Quick insights
OpenAI’s GPT-4 Turbo and GPT-4o models stand out as top performers for enterprise use, excelling in both enterprise readiness and business performance metrics with high scores in functionality, usability, and integration. Google’s Gemini Pro also shines with exceptional accessibility and strong overall performance, making it a solid choice for organizations prioritizing ease of deployment. This quarter’s new entrant, Alibaba's Qwen Max, boasts a high business performance score despite moderate enterprise readiness. For cost-effective solutions, Mistral’s Large v2 model offers high cost-efficiency while maintaining reasonable performance, appealing to budget-conscious enterprises.
It’s clear from this initial Leaderboard that different models excel in different areas, which suggests that the optimal choice of LLM can vary significantly depending on specific business applications.

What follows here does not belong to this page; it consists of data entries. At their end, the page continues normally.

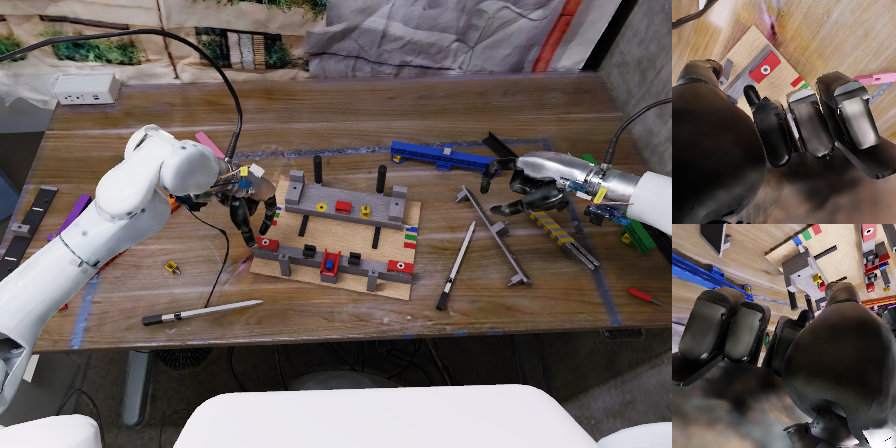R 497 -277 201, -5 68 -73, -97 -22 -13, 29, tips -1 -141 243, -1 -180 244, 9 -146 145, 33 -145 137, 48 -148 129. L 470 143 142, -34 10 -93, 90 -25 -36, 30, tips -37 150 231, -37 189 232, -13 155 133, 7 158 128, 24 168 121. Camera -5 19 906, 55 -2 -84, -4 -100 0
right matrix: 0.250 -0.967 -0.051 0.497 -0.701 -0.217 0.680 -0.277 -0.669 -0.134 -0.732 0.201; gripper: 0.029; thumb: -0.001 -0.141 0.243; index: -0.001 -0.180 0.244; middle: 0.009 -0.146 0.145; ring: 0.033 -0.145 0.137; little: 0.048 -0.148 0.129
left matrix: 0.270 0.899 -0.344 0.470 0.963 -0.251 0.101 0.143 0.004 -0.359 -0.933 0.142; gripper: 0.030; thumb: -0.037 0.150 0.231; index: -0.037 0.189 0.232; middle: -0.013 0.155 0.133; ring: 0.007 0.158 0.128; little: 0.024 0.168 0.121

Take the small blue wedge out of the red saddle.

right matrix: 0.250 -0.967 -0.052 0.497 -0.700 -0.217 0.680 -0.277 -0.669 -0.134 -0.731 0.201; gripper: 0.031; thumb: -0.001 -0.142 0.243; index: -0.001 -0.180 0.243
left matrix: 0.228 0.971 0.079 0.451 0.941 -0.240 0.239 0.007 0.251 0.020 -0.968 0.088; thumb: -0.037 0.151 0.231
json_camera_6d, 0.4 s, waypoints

One of our top priorities for the LLM Leaderboard is to ensure that it continually reflects the rapidly evolving AI needs of Kearney’s enterprise clients. We will achieve this by frequently adjusting the weights of the Leaderboard’s parameters, and tailoring the Leaderboard to each client’s specific needs—drawing upon our experts’ business expertise and our understanding of each organization’s unique requirements.
For example, a customer-focused company might place an especially high priority on usability, while an academic team might emphasize training dataset quality. Some enterprises might want to use the Leaderboard to provide ongoing support in assessing current capabilities and gaps; others might value metrics assessing compatibility with specific cloud providers or other tech partners.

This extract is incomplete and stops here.